The truth is that AI is dual-use. It can power logistics and surveillance, language learning and warfare. That’s not theoretical—it’s already happening. China openly treats AI as part of its military-civil fusion strategy. Russia has targeted U.S. systems with information warfare bots. And our labs? They’re scraping from the open internet and assuming the training data hasn’t been poisoned with the massive misinformation campaigns on Wikipedia, Reddit and X that are routine.

If even the Manhattan Project—run under maximum secrecy—was infiltrated by Soviet spies, what are the chances that today’s AI labs, operating in the wide open are immune?  Wouldn’t a good spycatcher like Angleton assume these wunderkinds have already been penetrated?

We have no standard vetting for employees. No security clearances. No model release controls. No audit trail for pretraining data integrity. And no clear protocol for foreign access to model weights, inference APIs, or sensitive safety infrastructure. It’s not a matter of if. It’s a matter of when—or more likely, a matter of already.

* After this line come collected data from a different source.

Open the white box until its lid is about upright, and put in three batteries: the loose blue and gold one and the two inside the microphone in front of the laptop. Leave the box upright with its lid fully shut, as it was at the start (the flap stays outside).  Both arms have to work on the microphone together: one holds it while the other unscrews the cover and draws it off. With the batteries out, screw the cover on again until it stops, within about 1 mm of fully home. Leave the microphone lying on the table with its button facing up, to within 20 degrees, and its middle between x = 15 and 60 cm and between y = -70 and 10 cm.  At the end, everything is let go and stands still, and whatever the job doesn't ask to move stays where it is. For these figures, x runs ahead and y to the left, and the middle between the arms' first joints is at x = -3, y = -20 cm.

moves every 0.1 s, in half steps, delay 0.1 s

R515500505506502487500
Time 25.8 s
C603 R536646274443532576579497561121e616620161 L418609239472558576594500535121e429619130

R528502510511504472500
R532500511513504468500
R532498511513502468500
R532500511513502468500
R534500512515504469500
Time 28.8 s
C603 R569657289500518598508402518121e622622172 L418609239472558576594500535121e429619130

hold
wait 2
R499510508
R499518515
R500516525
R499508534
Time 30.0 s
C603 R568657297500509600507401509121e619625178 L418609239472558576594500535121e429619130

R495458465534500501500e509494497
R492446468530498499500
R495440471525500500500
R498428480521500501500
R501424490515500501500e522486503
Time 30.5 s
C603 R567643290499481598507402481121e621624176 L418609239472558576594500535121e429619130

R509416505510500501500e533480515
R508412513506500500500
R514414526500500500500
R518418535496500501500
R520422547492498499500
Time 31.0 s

Remember–nobody got rich out of working on the Manhattan Project. That’s another big difference. These guys are in it for the money, make no mistake.

So when you hear the Manhattan Project invoked again, ask the follow-up question: Where’s the security clearance?  Where’s the classification?  Where’s the real protection?  Who’s playing the role of Klaus Fuchs?

Because if AI is our new Manhattan Project, then running it without security is more than hypocrisy. It’s incompetence at scale.